Issues that require immediate attention are –

* TRANSMIGRATION: the rapidly shifting demographics of Papua, which
is a consequence of the Indonesian government’s transmigration
policy which is designed to Javanise and Islamise Papua by
demographic means. By this strategy the indigenous Papuan population
is being submerged and diluted. The aim is that they should be
rendered politically powerless and culturally invisible – it is a
policy for death by demographics.

* TNI and ARMED MILITIAS: the militias must be banned and disarmed,
and non-residents who have traveled to Papua purely to fight
(especially foreign jihadists) must be expelled. The TNI should be
at the very least reined in and their presence minimised. With
peace, a civilian police force would eventually maintain security.
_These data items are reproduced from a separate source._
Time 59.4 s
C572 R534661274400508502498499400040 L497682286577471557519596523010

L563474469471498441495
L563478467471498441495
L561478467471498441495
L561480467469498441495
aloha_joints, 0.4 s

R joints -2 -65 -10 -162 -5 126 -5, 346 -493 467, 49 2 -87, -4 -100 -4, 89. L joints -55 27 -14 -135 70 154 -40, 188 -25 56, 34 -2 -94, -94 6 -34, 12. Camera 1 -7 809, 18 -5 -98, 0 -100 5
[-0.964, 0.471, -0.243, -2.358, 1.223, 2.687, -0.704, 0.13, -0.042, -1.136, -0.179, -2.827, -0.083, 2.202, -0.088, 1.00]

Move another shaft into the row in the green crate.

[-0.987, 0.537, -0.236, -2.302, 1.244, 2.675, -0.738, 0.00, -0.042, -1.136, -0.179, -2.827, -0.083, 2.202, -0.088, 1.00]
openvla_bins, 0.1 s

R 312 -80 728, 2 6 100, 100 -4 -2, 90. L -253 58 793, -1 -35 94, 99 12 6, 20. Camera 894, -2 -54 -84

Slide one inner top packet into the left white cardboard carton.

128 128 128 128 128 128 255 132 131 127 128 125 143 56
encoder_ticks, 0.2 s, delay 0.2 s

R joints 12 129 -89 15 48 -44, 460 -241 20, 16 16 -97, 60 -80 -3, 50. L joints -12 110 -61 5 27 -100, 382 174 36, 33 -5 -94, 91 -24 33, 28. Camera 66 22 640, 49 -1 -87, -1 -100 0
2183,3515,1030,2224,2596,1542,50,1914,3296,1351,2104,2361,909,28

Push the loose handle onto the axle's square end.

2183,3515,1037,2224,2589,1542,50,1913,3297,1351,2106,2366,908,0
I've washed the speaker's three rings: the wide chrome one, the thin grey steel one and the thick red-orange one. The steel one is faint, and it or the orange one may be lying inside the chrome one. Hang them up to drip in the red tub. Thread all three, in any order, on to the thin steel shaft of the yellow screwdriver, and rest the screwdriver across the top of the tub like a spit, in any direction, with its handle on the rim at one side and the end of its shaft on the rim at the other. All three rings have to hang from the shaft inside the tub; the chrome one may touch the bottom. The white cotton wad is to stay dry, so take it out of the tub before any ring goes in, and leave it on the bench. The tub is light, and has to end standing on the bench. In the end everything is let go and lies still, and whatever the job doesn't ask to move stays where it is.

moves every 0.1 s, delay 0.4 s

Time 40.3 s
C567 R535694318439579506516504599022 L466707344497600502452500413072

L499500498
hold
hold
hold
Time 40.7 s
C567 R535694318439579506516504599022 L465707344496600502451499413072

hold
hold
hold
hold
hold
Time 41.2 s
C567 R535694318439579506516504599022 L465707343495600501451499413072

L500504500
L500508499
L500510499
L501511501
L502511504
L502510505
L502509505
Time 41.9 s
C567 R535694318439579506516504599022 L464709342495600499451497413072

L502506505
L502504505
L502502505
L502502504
* AUTONOMY: negotiations could begin with the implementation of the
Special Autonomy Law, especially the reversal of the illegal
division of Papua, and fresh elections for the Papua Presidium so
that it is able to represent the Papuans.

* MONITORS: Papua must be opened up to foreign journalists and human
rights monitors.

The situation in Papua will improve only if international actors are
prepared to pressure Indonesia to make it happen.

Churches should be encouraged to pray and advocate to this end. The
future is another day. What is important today is that peace,
dignity, human rights, security, and autonomy are restored. After
the betrayal and the decades of indifference, the international
community owes this to the Papuans. It is matter of justice. It is a
matter of morality. It is a matter of human dignity and liberty.